La vie de l’excentrique femme de Francis Scott Fitzgerald est enfin mise en images. De son enfance en Alabama, à la rencontre avec Francis, leurs voyages, leurs enfants, jusqu’à sa santé mentale déclinante qui la force à cesser les excès.

zeldaEn voilà un personnage bien intriguant que cette Zelda Fitzgerald. On l’adore, parce qu’elle est vive, insolente et libérée. On l’exècre, parce qu’elle est jalouse, hystérique et empêche son mari d’écrire. Alors que penser? Il faut tout simplement concevoir cette personne dans son entièreté. C’est ce que fait cette BD, avec beaucoup de poésie. Ce sont deux femmes qui s’attaquent à ce morceau de choix. Il fallait bien deux femmes pour parler de Zelda. Tantôt fascinées, tantôt inquiètes, leurs voix résonnent à travers celles des personnages qu’elles convoquent.

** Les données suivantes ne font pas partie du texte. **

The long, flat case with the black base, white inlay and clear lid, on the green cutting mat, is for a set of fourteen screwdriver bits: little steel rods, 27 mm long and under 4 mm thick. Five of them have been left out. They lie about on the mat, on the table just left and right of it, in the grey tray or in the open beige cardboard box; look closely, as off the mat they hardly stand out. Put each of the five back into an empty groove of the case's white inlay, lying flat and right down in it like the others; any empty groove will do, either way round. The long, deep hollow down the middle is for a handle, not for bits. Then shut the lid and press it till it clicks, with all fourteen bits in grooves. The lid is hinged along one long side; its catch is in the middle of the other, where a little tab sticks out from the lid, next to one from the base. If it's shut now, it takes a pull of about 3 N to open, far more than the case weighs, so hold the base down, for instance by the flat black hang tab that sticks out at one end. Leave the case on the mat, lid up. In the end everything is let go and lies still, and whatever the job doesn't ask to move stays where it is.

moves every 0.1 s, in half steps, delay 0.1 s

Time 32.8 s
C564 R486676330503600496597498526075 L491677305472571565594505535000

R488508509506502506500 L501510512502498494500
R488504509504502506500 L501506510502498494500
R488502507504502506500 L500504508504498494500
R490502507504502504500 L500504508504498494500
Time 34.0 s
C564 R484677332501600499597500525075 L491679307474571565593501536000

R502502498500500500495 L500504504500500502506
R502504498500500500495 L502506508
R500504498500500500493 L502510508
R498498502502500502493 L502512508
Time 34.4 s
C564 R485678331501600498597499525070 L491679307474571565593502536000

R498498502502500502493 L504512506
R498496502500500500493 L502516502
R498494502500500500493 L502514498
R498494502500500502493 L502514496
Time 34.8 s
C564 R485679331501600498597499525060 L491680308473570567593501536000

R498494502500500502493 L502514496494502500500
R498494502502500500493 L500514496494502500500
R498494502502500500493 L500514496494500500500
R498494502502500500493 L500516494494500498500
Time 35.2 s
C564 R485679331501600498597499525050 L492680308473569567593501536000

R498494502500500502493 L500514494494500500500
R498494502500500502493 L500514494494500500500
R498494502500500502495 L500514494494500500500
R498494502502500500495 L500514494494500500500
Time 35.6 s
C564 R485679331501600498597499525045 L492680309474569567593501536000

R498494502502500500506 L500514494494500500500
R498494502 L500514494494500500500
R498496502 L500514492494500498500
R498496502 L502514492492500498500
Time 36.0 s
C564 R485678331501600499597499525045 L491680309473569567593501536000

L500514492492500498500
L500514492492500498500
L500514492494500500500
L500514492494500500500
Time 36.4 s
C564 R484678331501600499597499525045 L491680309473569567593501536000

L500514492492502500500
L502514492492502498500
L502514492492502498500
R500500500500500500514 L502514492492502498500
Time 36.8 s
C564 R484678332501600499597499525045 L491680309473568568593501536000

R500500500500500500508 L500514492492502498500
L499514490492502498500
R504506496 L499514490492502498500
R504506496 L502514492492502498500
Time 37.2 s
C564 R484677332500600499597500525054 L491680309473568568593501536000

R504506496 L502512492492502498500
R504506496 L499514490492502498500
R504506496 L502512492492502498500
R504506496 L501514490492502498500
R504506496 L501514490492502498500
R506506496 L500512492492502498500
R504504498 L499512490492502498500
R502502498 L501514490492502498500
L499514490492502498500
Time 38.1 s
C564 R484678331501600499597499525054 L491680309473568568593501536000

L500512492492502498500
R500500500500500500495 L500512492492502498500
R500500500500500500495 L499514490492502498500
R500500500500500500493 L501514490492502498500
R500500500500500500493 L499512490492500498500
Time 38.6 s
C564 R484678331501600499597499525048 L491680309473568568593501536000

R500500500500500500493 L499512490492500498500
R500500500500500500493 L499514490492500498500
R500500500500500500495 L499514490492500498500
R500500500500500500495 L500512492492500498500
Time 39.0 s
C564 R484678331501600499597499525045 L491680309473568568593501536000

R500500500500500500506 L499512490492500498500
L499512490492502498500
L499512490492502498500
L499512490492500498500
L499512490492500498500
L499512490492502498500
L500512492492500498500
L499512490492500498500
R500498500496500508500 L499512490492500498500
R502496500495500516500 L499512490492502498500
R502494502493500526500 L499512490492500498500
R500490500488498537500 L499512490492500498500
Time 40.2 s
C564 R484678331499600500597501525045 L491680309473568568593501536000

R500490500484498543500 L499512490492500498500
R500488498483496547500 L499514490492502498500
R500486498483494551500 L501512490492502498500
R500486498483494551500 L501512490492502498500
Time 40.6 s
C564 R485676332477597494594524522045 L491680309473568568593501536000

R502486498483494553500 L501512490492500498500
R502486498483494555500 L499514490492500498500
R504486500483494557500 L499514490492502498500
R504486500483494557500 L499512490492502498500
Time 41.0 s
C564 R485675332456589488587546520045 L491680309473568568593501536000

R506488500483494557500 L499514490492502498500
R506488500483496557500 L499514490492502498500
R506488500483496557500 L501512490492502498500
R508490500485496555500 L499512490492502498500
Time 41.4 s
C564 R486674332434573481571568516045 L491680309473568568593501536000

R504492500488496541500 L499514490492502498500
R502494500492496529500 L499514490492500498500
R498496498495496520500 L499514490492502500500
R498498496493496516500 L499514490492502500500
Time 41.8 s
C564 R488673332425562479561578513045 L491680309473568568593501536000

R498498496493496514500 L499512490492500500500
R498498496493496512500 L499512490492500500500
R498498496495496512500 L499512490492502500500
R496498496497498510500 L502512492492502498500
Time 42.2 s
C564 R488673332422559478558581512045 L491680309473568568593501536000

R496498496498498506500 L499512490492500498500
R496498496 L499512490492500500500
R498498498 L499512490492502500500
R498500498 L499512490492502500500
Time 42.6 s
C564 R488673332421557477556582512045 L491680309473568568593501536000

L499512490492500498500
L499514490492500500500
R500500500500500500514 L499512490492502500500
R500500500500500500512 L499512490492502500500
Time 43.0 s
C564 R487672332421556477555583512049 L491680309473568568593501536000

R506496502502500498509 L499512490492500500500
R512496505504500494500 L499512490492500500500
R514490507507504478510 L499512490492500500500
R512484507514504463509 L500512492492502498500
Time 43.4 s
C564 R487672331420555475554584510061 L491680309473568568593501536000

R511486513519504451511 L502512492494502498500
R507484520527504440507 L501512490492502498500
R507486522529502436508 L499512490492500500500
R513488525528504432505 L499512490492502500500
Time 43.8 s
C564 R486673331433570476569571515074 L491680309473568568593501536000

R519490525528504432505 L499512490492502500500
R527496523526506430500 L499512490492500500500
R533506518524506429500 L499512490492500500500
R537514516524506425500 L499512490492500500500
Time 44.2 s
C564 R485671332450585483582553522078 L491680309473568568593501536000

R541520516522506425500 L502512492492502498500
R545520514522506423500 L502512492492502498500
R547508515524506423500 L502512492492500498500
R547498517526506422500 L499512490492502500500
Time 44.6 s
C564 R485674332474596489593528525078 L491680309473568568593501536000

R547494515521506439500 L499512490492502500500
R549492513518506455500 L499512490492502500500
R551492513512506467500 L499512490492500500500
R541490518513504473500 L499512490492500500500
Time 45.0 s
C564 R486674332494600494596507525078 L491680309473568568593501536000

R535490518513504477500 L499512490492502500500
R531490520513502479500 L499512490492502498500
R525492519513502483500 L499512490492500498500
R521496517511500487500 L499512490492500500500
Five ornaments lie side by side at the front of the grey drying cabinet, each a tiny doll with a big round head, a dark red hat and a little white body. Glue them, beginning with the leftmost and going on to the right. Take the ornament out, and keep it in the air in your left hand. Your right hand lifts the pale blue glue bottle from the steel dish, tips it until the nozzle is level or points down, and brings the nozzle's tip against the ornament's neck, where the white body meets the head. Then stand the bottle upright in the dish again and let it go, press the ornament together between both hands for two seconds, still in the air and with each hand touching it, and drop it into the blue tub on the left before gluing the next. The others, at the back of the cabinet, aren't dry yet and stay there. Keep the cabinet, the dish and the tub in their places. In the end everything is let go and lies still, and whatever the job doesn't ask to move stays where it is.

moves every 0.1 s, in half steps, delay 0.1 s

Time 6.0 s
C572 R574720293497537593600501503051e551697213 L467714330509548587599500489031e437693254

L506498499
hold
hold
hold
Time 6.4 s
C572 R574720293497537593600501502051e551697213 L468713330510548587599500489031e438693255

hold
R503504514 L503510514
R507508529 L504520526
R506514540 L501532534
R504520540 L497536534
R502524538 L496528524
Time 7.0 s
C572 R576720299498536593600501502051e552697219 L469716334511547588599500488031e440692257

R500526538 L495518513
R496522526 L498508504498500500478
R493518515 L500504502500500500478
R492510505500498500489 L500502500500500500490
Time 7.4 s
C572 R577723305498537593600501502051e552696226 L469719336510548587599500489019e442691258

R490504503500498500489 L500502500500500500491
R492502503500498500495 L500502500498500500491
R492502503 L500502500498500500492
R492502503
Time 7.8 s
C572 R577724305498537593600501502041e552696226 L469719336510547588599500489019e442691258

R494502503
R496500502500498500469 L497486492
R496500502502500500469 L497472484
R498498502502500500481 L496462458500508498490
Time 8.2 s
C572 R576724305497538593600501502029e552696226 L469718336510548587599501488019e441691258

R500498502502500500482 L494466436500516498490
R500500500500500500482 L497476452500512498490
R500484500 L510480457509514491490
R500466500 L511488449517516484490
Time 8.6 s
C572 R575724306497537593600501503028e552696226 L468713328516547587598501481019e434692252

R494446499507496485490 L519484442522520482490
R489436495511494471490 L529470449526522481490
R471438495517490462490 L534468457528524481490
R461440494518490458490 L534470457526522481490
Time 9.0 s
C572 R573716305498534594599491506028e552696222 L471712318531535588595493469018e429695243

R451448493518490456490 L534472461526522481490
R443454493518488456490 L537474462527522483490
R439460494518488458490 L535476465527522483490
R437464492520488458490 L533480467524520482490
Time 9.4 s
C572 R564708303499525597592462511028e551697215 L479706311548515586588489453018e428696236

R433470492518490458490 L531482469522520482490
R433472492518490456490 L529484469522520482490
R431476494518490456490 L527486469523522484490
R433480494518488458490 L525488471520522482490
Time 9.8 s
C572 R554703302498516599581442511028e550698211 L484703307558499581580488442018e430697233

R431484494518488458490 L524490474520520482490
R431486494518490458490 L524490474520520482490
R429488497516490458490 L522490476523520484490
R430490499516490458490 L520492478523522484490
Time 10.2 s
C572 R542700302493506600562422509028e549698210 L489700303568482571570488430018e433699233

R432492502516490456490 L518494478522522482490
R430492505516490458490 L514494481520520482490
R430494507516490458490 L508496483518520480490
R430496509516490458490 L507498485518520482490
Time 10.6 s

Un narrateur extérieur nous raconte la vie de Zelda, dans tous ses excès. On sent les auteures très documentées sur leur héroïne, aussi bien au niveau biographique que graphique puisqu’on retrouve dans leurs dessins des traces d’anciennes photos du couple. Plus qu’un portrait d’une seule femme, c’est aussi le portrait d’une époque et de toute une génération d’artistes fréquentant Paris entre les deux guerres. Cela m’a fait penser à beaucoup d’égard à Minuit à Paris de Woody Allen. On croise donc Hemingway, John Dos Passos ou Dorothy Parker, gravitant tous autour du couple.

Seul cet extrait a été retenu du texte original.